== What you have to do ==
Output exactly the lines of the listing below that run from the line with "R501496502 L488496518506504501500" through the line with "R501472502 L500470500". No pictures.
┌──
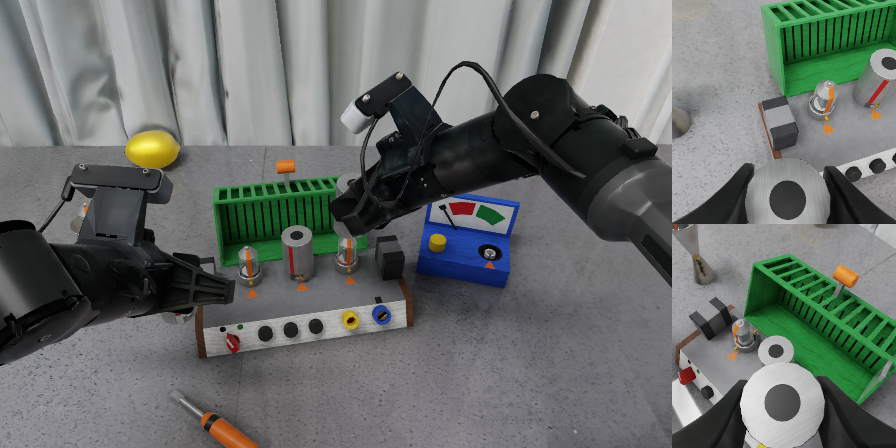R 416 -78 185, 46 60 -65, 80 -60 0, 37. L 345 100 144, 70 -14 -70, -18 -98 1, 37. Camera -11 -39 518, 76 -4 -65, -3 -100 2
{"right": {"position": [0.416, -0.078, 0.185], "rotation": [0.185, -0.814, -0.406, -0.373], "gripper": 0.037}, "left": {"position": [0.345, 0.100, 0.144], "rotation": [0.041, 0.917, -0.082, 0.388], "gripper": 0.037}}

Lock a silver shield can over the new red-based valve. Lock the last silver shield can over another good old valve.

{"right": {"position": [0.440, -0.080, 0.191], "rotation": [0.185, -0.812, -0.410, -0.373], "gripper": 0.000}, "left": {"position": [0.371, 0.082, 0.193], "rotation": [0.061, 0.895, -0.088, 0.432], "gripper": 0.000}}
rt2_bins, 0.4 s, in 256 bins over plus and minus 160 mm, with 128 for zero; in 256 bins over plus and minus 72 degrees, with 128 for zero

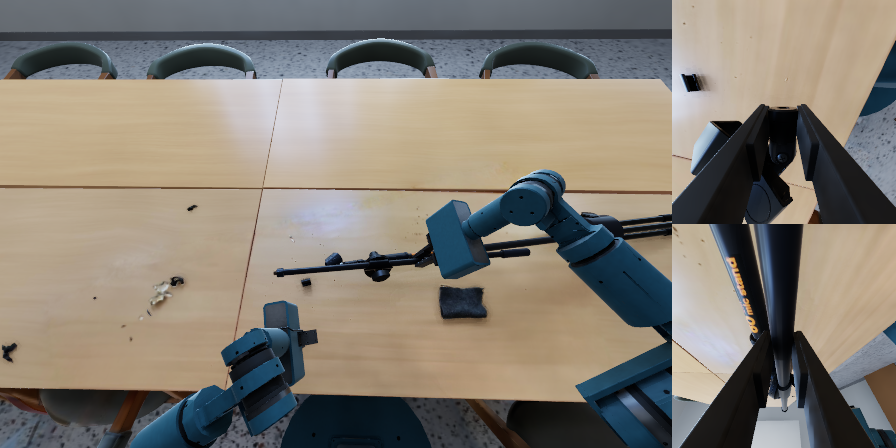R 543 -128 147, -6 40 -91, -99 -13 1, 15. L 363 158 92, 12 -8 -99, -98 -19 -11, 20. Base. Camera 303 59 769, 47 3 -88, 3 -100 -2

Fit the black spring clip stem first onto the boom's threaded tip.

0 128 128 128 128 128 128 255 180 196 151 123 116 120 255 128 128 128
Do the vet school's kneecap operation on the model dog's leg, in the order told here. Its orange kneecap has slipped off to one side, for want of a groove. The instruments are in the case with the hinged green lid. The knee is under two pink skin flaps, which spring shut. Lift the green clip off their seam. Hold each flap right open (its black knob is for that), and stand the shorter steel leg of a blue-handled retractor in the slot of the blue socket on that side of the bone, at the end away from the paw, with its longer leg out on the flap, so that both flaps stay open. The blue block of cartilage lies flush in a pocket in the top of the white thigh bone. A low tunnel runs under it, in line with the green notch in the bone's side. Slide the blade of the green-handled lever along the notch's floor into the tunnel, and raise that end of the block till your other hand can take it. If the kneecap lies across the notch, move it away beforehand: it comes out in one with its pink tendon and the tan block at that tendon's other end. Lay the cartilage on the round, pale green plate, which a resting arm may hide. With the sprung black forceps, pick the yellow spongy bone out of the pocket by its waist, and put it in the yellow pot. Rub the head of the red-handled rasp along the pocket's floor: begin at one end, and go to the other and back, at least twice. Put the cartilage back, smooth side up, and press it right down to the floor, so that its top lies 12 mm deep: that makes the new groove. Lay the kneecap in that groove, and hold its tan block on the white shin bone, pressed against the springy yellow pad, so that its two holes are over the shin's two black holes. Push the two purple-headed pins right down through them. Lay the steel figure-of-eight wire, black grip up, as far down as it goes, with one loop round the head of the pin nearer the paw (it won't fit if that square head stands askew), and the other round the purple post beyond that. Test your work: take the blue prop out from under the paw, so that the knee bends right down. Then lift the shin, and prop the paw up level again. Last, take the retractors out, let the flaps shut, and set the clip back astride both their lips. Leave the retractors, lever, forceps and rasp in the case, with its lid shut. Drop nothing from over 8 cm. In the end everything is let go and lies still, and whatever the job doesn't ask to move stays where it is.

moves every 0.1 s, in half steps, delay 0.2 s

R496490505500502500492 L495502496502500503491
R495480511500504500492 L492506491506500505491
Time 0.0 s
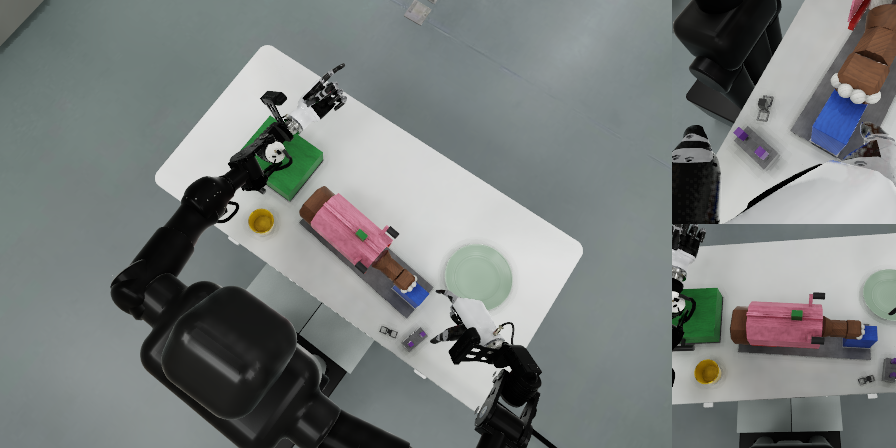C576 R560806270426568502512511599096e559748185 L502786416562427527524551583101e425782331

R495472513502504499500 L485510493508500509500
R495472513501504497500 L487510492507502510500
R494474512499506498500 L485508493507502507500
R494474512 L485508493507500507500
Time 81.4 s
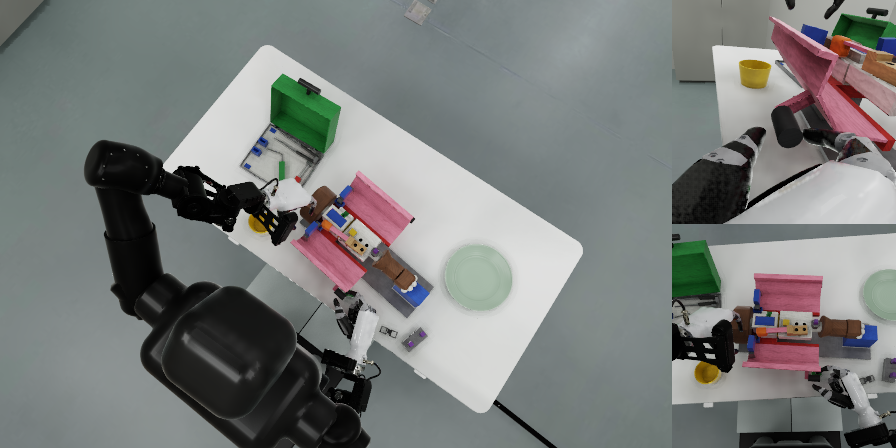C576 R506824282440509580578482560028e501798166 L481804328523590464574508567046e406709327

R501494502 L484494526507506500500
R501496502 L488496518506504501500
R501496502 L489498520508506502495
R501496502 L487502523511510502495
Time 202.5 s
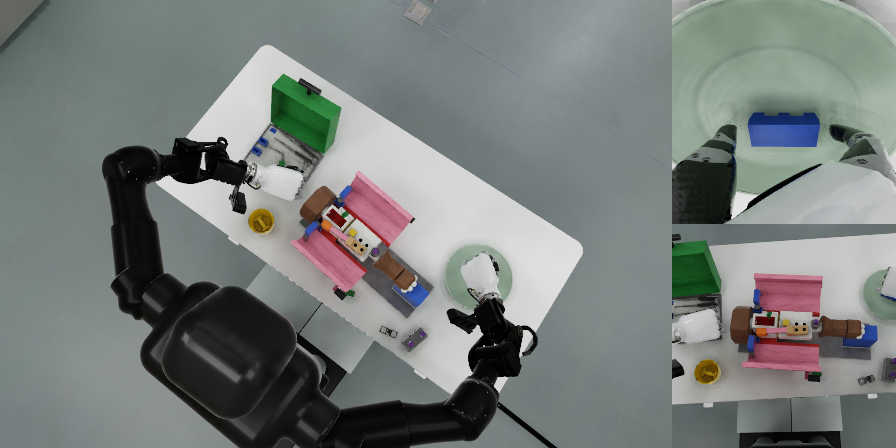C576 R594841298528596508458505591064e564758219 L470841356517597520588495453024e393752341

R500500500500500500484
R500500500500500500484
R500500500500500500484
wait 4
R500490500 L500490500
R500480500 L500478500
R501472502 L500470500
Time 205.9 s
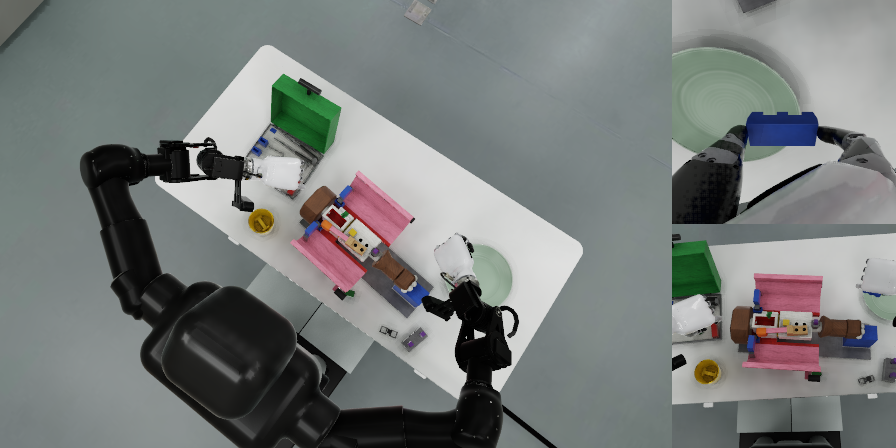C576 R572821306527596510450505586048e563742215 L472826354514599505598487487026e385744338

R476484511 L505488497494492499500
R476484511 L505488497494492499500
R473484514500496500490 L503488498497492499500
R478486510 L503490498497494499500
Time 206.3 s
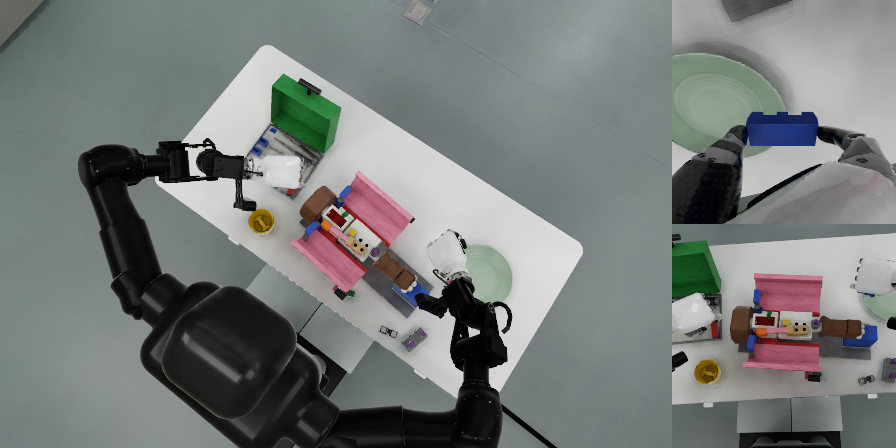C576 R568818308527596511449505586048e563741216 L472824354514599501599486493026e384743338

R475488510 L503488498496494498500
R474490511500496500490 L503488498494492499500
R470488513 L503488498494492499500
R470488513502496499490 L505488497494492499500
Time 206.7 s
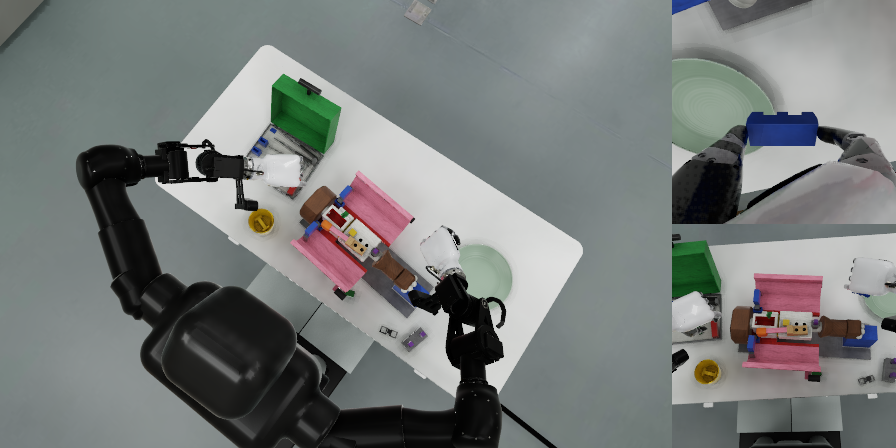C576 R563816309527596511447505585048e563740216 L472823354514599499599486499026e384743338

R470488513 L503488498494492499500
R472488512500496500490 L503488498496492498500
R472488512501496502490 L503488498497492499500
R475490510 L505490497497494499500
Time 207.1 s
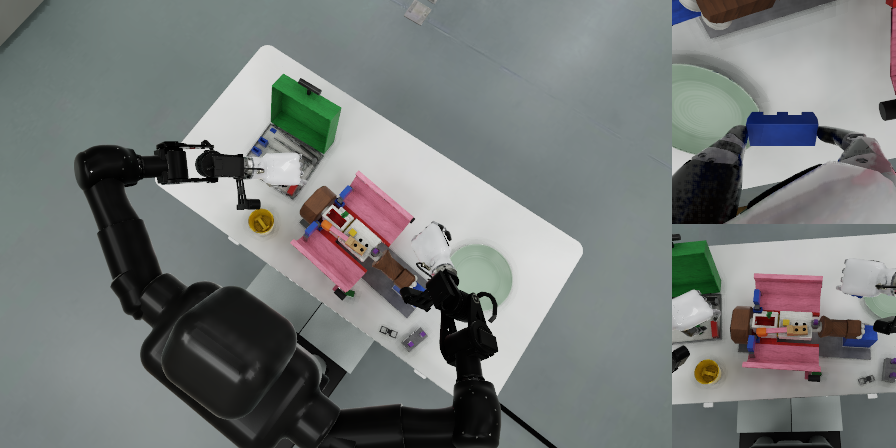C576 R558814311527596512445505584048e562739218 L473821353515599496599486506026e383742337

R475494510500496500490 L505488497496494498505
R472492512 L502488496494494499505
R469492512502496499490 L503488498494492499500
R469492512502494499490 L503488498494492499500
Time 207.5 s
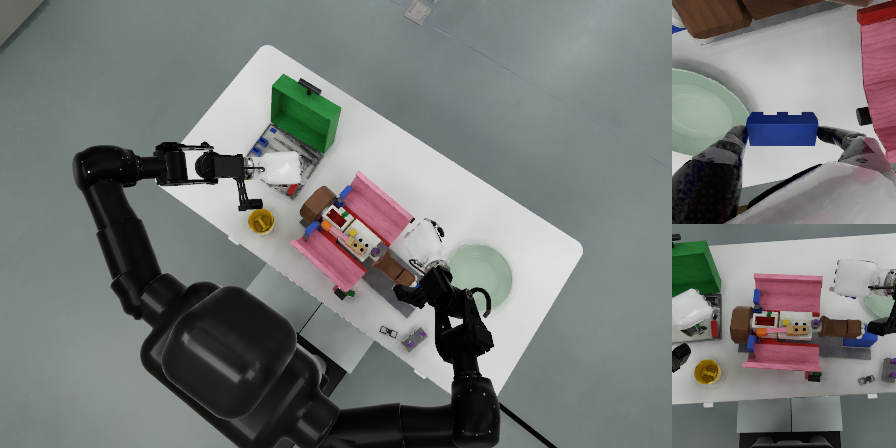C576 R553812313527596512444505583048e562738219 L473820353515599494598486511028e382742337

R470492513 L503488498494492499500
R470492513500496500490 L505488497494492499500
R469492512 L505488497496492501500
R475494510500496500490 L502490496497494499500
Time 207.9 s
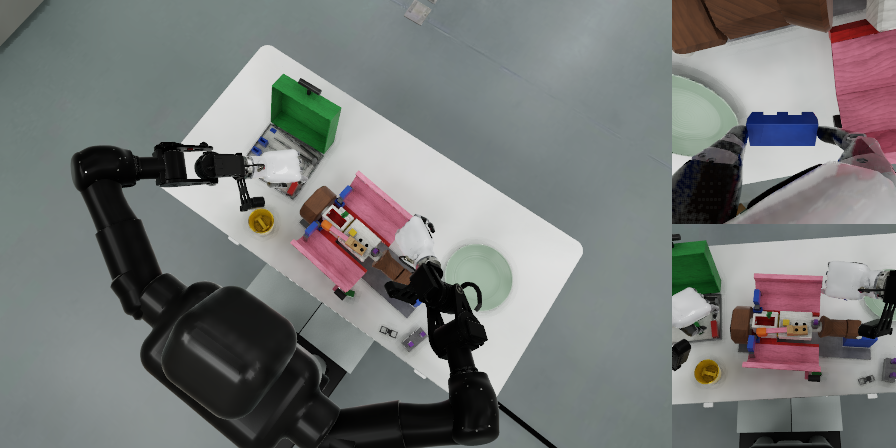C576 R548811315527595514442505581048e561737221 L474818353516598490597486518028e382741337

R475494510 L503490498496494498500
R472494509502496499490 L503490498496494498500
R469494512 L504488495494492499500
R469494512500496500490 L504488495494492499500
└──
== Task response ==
R501496502 L488496518506504501500
R501496502 L489498520508506502495
R501496502 L487502523511510502495
Time 202.5 s
C576 R594841298528596508458505591064e564758219 L470841356517597520588495453024e393752341

R500500500500500500484
R500500500500500500484
R500500500500500500484
wait 4
R500490500 L500490500
R500480500 L500478500
R501472502 L500470500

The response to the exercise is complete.